My new novel, High Dive, is set partly in Brighton and partly in Belfast. I spent a lot of time in Brighton as a child, and I returned there during the early stages of writing the book. it's about the bombing of The Grand Hotel in 1984: an attempt to assassinate Margaret Thatcher and her cabinet. I took mediocre photographs on my research trips, three of which accompany this piece. I made copious notes as well. I sat on the bed in the hotel room where Thatcher was working when the bomb went off, revising her speech in the early hours of the morning. I walked the route from the train station that the bombers might have taken. I did many months of dutiful background work – the work that helps make fiction writers, professional liars us all, feel a little less like frauds.
I kept hoping that this research would spark useful memories or imaginings – that it would help me to capture, on the page, what a sunlit day in Brighton is really like.
It didn’t, or not much. What really inspired me, as I worked working through successive drafts of High Dive, was rereading Brighton Rock. I lingered on Greene’s descriptions of the “fresh and glittering air”, “the bewildered multitudes” stepping off the train at the weekends, the way “the new silver paint sparkled on the piers” and “cream houses ran away into the west” like homes in “a pale Victorian water-colour”. I re-read Damian Barr’s memoir, Maggie & Me, and loved losing myself again under the Brighton sky he describes – a sky which in his memory is “obediently Tory blue” – and I followed him as he approached The Grand Hotel, smelling “the scent of gingerbread biscuits being laid on complimentary tea-trays” and “the faint hint of bees-wax from parquet floors walked on by the well-heeled”. I read Patrick Hamilton’s Hangover Square, falling again into the passages in which his compellingly cold and alcohol-addled characters spend time in the boarding houses of Brighton, the mundanity of their everyday lives made beautiful under the light of Hamilton’s noticing eye.

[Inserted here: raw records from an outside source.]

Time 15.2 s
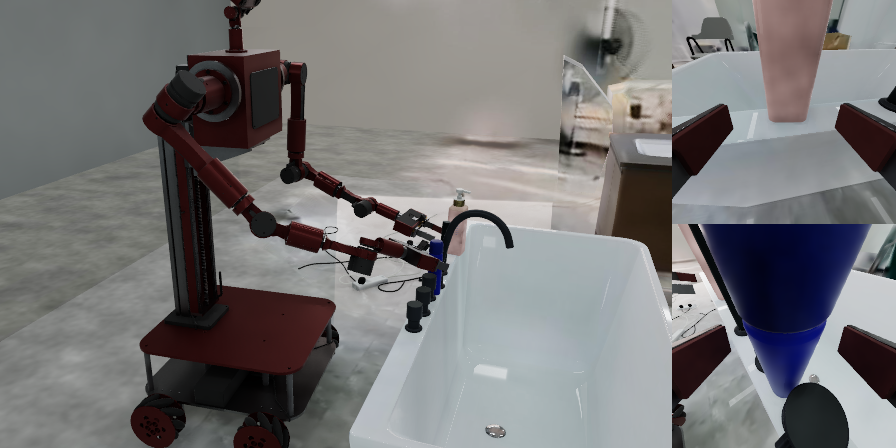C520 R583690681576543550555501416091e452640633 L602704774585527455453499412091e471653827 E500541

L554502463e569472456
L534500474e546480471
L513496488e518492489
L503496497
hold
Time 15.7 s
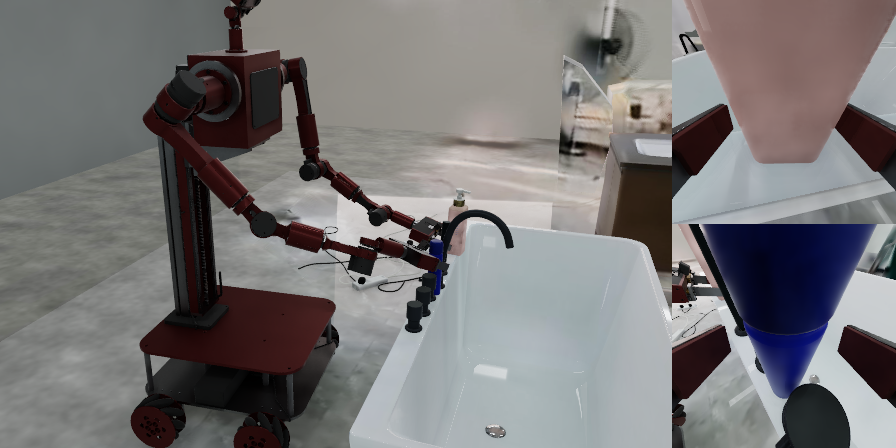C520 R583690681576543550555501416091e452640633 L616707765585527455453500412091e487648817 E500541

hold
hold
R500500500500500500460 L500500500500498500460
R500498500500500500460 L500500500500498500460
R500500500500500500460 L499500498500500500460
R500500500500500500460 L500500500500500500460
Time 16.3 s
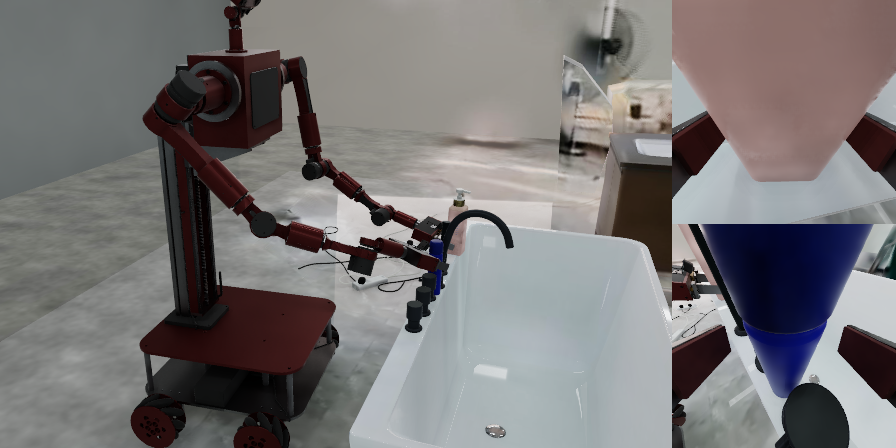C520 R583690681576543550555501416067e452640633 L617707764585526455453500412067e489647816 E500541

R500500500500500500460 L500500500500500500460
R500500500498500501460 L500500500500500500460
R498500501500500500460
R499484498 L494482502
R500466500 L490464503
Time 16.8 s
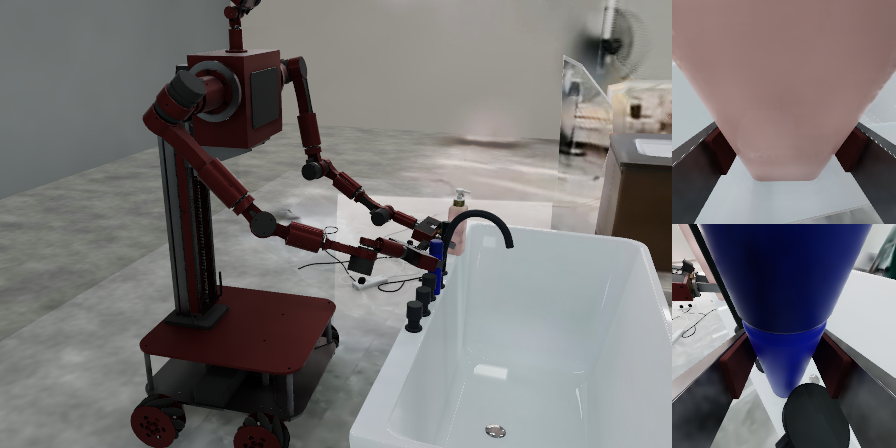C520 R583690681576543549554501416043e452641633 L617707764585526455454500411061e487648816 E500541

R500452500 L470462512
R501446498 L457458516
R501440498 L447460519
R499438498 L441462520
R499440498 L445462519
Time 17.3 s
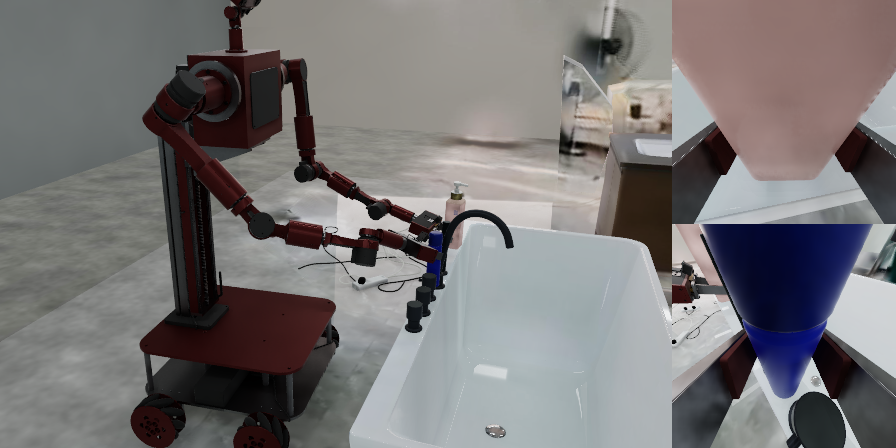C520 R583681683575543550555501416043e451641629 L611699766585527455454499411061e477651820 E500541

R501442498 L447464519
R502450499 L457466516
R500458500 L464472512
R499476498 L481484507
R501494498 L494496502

I read Polly Samson’s stories, and her wonderful description in a Guardian article http://www.theguardian.com/culture/2015/mar/22/on-my-radar-polly-samson-richard-linklater-nick-cave of the collapsing wreck of the West Pier. “Though ravaged by fires and storms,” she wrote, “you can still see its good bones”.

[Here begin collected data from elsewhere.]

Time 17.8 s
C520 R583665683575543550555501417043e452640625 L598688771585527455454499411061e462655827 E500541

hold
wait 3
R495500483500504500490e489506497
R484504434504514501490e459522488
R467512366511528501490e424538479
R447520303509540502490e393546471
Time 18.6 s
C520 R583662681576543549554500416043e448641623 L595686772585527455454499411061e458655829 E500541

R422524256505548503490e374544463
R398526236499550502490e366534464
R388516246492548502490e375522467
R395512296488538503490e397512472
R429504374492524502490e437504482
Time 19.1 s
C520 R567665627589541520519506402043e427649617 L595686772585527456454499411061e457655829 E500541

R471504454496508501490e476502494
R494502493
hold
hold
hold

You can still see its good bones, I thought, examining the unsteady structure of my novel-in-progress, trying to keep insecurity at bay as I reshaped the manuscript yet again. Then I’d work on a scene in which two young people are sitting on Brighton Beach, trying to talk around the fact that their friendship is failing. That fragile and well-meaning West Pier became the backdrop.

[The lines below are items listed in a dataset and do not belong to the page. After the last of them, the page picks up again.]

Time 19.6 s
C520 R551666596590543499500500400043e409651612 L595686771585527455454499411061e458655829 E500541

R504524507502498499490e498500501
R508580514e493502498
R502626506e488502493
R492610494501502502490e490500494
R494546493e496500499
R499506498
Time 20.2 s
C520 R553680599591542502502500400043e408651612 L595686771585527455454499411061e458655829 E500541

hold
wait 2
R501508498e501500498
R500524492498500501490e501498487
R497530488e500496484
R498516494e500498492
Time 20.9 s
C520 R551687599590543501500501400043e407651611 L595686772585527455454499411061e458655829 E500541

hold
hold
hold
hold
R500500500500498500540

I began copying out passages from Ann Quin’s Berg on days when my own writing refused to come, a book that for such a long time was inexplicably out of print. It begins with these audaciously opaque lines, which prize an impressionistic sense of place above everything else:
“Window blurred by out of season spray. Above the sea, overlooking the town, a body rolls upon a creaking bed: fish without fins, flat-headed, white-scaled, bound by a corridor room – dimensions rarely touched by the sun ...”
There are places where experience stalls, and intuition and imagination are forced to take flight. There are straightfaced facts, and there are roadmaps, and there is research to be done. But often what writers need, I think, is other writers. In a good book I can feel fully present.